The above setting is known as the full (or complete) information setting. We consider the incomplete information (or Bayesian) setting as well; in this case, the valuation function v _i of each bidder i is drawn randomly (and independently from the other bidders) from a probability distribution F _i over concave, non-decreasing, and non-negative functions in [0,1]. Again, bidder i aims to maximize her expected utility for each possible valuation function v _i drawn from F _i . In the incomplete information setting, each bidder i bases her decision on her exact valuation v _i and on the probability distributions according to which other bidders draw their valuations (and their corresponding bid strategies); these distributions are common knowledge.

So, the bid strategy of bidder i is a (possibly random) bid function b _i (v _i ). A vector with one such strategy per bidder (with independence between bid strategies of different bidders) is called a mixed Bayes-Nash equilibrium if no bidder has any incentive to deviate to some other bid for any valuation function drawn from F _i . In pure Bayes-Nash equilibria, bidders use deterministic bid functions. The price of anarchy over Bayes-Nash equilibria is defined as the minimum value of the expected social welfare among all Bayes-Nash equilibria divided by the expectation of the optimal social welfare. With some abuse in notation, we also use SW^∗ to denote the expectation of the optimal social welfare in the Bayesian setting.

We also extend the above model by adding budget constraints to the bidders. In this setting, each bidder i has a non-negative budget c _i and she is never allowed to bid above her budget. This restriction can result to equilibria that have extremely low social welfare compared to the optimal one (whose definition does not take budgets into account). Following [23] and [6], we use the effective welfare benchmark in order to assess the quality of equilibria with budget-constrained bidders. The effective welfare of a (deterministic) allocation d = (d ₁, d ₂, ...,d _n ) is defined as \(\text {EW}(d) = {\sum }_{i}{\min \{v_{i}(d_{i}),c_{i}\}}\). Note that the definition is similar to the definition of the social welfare; the important difference is that the value of each bidder is capped by her budget. We extend this definition to random allocations d as \(\text {EW}(d) = {\sum }_{i}{\min \{\mathbb {E}[{v_{i}(d_{i})}],c_{i}\}}\). We denote by EW^∗ the maximum value of the effective welfare over all allocations. The price of anarchy with respect to the effective welfare benchmark (over equilibria in a given class) is the minimum value of the effective welfare (among all allocations induced by equilibria in the class) divided by the optimal effective welfare.
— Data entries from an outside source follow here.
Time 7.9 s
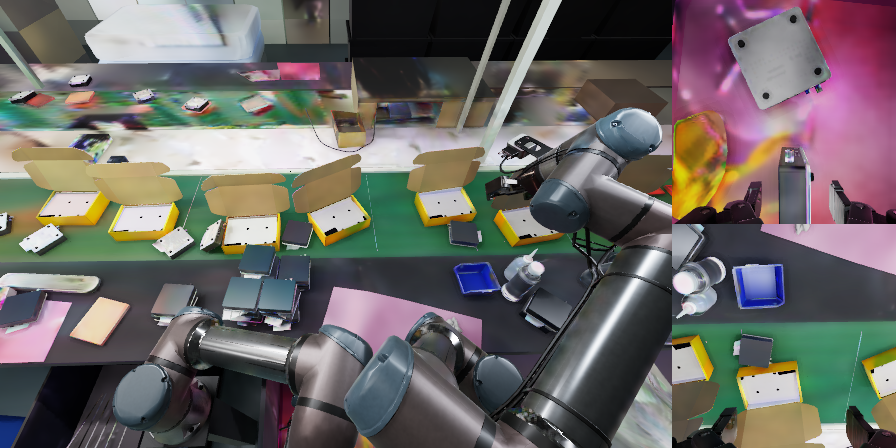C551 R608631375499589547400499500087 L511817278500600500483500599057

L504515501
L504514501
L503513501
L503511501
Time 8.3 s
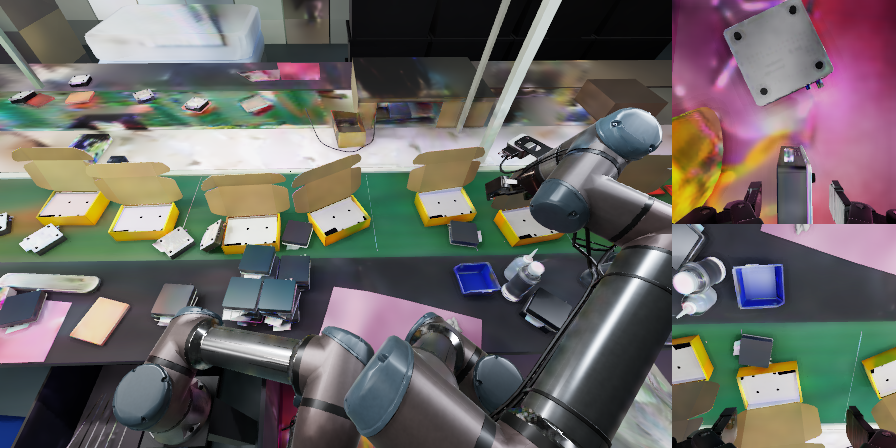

In the Bayesian setting, both the budget c _i of bidder i and her valuation v _i are drawn randomly according to the probability distribution F _i . We refine the effective welfare benchmark in this case as

$$\text{EW}(d) = \underset{i}{\sum}~{\mathbb{E}_{(\mathbf{v}_{i},\mathbf{c}_{i})\sim \mathbf{F}_{i}}\left[\min\{\mathbb{E}_{(\mathbf{v}_{-i},\mathbf{c}_{-i})\sim \mathbf{F}_{-i}}\left[\mathbf{v}_{i}(d_{i})\right],\mathbf{c}_{i}\}\right]},$$

where the inner expectation is taken over the valuation-budget value pairs of the other bidders once the pair for bidder i has been fixed (and over the corresponding bid strategies).
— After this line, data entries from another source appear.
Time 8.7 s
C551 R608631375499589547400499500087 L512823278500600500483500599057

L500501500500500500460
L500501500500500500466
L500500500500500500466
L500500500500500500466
3 Bounding the Social Welfare of Equilibria

In this section, we prove the price of anarchy bounds with respect to the social welfare. We consider both coarse-correlated equilibria in the full information setting as well as pure Bayes-Nash equilibria in the Bayesian setting. Our proofs use the following lemma which bounds the utility of a bidder at a deterministic deviation. We also use this lemma later in Section 4 where we study budget-constrained bidders.

Lemma 3.1

Consider a bidder with a concave and non-decreasing valuation function \(v:[0,1]\rightarrow \mathbb {R}^{+}\) and let Γ be the random variable denoting the sum of bids of the other bidders. Then, for every z ∈ [0, 1] and for every μ > 0, the expected utility the bidder would have by deviating to the deterministic bid \(\mu z \mathbb {E}\left [{\Gamma }\right ]\) is at least \(\frac {3\mu -1}{4\mu }v(z)-\mu z \mathbb {E}{\Gamma }\).

Proof

It suffices to show that the expected value of the bidder when she deviates to the deterministic bid \(y=\mu z \mathbb {E}\left [ {\Gamma } \right ]\) is at least \(\frac {3\mu -1}{4\mu }v(z)\). Define the event \(T:=\left \lbrace {\Gamma } \geq y \left (\frac {1}{z}-1 \right ) \right \rbrace \). When T is false, we have \(\frac {y}{y+{\Gamma }} > z\) and, since v is non-decreasing, we clearly have that

$$\begin{array}{@{}rcl@{}} v\left( \frac{y}{y+{\Gamma}}\right)& \geq & v(z). \end{array} $$

Otherwise, when T is true, \(\frac {y}{y+{\Gamma }}\in [0,z]\). Since v is concave and non-negative, its value in [0,z] is lower-bounded by the line connecting points (0, 0) and (z, v(z)). Hence,

$$\begin{array}{@{}rcl@{}} v\left( \frac{y}{y+{\Gamma}}\right)& \geq & \frac{y}{y+{\Gamma}}\cdot \frac{v(z)}{z}. \end{array} $$

So, we can bound the expected value of the bidder when she deviates to the deterministic bid y using the two observations above and linearity of expectation.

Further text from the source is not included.